The second layer is an MCP server that exposes the product’s own functionality to the agent. The agent can create test data, run a probe, configure a feature, query an internal endpoint, by calling the product’s own API surface rather than driving a browser. The difference is the difference between an agent that pretends to use the system and an agent that actually does.

The third layer is MCP servers and CLIs for cloud integration. The agent can scale a dev environment up, deploy a candidate, tail logs, fetch metrics, scale back down, with the same guardrails I have as the human operator. Reversible by default, audited by the cloud provider’s own controls.

With those three layers in place, three things compound.

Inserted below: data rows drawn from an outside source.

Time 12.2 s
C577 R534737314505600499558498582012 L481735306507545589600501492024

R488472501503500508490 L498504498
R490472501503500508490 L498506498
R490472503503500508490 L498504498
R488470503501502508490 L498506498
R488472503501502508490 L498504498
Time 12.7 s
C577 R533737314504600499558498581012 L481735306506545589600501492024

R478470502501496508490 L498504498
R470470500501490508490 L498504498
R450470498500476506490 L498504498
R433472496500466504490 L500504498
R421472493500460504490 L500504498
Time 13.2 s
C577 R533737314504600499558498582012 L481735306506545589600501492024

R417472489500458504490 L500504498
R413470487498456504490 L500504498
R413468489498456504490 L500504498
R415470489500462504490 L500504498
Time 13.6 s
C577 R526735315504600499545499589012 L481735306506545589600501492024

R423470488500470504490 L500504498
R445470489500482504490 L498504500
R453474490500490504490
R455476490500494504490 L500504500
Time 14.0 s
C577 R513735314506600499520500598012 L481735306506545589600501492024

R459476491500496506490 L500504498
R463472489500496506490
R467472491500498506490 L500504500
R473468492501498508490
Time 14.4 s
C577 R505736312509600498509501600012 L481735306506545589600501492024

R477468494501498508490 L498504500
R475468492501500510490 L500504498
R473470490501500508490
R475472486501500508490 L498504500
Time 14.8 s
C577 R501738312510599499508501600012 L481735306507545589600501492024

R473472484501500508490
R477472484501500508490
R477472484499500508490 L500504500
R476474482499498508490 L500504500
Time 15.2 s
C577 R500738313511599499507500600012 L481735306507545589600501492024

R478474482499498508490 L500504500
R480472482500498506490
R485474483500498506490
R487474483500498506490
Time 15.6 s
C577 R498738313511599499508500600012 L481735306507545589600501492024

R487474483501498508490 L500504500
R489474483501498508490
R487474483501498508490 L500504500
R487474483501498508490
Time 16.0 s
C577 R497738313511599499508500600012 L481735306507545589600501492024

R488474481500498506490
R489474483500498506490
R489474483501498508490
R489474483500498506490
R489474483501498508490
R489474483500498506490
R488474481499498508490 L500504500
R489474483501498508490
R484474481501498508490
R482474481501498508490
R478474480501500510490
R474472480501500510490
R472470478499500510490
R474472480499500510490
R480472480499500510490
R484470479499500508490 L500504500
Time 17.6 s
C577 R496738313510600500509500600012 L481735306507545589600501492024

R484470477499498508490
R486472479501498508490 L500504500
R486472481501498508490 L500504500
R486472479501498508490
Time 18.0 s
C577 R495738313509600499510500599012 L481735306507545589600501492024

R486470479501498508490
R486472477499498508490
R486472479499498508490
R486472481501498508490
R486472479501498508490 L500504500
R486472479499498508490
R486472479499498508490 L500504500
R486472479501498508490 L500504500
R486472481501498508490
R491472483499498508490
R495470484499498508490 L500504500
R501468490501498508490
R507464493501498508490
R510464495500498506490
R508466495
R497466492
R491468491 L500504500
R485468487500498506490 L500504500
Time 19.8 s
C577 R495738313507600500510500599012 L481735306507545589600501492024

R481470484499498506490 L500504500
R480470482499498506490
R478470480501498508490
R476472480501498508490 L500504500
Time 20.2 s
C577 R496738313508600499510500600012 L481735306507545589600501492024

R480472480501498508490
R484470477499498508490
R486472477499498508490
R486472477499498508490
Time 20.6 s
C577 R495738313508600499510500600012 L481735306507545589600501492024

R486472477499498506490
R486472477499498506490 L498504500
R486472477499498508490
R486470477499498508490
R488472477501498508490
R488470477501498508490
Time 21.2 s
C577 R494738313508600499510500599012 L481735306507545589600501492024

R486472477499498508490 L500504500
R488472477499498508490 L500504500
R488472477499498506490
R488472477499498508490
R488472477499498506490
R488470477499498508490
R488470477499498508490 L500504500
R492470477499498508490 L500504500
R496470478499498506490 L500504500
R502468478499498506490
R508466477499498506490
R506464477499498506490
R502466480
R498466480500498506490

First, the loop that used to cost a day costs an hour. Ten iterations becomes doable. A multi-component sequence becomes solvable.

Second, the loop can run when I am not at the desk. I scheduled long-running analyses to run overnight while I was offline, and I came back in the morning to results rather than to the queue of work I had left behind.

Third, the loop is repeatable. The same automated process that helped me find the answer will check the productised fix when the dev team ships it. I do not have to rebuild the environment, rewrite the load test, or re-derive the measurements. I can confirm the requirements are met in the same complex setup without much extra work.

That third one is the one that matters most for the investment case. Each layer alone is interesting. The three together compound across the whole lifecycle: faster discovery, work that runs off-hours, and cheap re-checking when the fix lands.

Investing in agentic tooling is not investing in a single product. It is investing in the predictable glue, the product MCP, and the cloud integration as a stack. The engineers who get to use that stack will solve problems the team has been carrying for years, and will keep checking those fixes cheaply every time they ship in a complex environment.